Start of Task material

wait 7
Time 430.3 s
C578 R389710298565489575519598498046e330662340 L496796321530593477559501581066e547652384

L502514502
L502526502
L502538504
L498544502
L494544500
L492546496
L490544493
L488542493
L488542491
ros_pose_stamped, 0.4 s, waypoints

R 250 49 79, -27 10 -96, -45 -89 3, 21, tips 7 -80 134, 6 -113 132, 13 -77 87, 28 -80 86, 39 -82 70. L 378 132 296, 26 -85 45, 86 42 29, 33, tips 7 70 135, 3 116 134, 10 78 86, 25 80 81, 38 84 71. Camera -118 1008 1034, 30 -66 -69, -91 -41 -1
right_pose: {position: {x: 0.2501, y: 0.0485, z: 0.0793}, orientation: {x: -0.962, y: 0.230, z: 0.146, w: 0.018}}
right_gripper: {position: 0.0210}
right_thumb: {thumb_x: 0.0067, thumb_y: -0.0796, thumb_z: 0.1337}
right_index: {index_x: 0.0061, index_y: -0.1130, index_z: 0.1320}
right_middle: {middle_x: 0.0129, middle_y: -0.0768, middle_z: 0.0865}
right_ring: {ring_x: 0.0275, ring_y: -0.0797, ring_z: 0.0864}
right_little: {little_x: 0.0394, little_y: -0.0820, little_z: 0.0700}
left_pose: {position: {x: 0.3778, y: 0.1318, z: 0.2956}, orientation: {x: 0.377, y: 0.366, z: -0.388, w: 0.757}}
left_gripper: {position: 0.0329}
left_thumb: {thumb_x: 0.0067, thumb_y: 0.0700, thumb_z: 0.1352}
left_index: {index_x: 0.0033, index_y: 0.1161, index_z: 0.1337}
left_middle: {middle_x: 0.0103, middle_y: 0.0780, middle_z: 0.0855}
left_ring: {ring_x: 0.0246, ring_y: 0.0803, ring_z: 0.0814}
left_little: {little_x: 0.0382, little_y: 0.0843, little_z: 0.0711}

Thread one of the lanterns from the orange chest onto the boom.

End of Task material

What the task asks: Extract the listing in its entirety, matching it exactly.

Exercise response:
wait 7
Time 430.3 s
C578 R389710298565489575519598498046e330662340 L496796321530593477559501581066e547652384

L502514502
L502526502
L502538504
L498544502
L494544500
L492546496
L490544493
L488542493
L488542491
ros_pose_stamped, 0.4 s, waypoints

R 250 49 79, -27 10 -96, -45 -89 3, 21, tips 7 -80 134, 6 -113 132, 13 -77 87, 28 -80 86, 39 -82 70. L 378 132 296, 26 -85 45, 86 42 29, 33, tips 7 70 135, 3 116 134, 10 78 86, 25 80 81, 38 84 71. Camera -118 1008 1034, 30 -66 -69, -91 -41 -1
right_pose: {position: {x: 0.2501, y: 0.0485, z: 0.0793}, orientation: {x: -0.962, y: 0.230, z: 0.146, w: 0.018}}
right_gripper: {position: 0.0210}
right_thumb: {thumb_x: 0.0067, thumb_y: -0.0796, thumb_z: 0.1337}
right_index: {index_x: 0.0061, index_y: -0.1130, index_z: 0.1320}
right_middle: {middle_x: 0.0129, middle_y: -0.0768, middle_z: 0.0865}
right_ring: {ring_x: 0.0275, ring_y: -0.0797, ring_z: 0.0864}
right_little: {little_x: 0.0394, little_y: -0.0820, little_z: 0.0700}
left_pose: {position: {x: 0.3778, y: 0.1318, z: 0.2956}, orientation: {x: 0.377, y: 0.366, z: -0.388, w: 0.757}}
left_gripper: {position: 0.0329}
left_thumb: {thumb_x: 0.0067, thumb_y: 0.0700, thumb_z: 0.1352}
left_index: {index_x: 0.0033, index_y: 0.1161, index_z: 0.1337}
left_middle: {middle_x: 0.0103, middle_y: 0.0780, middle_z: 0.0855}
left_ring: {ring_x: 0.0246, ring_y: 0.0803, ring_z: 0.0814}
left_little: {little_x: 0.0382, little_y: 0.0843, little_z: 0.0711}

Thread one of the lanterns from the orange chest onto the boom.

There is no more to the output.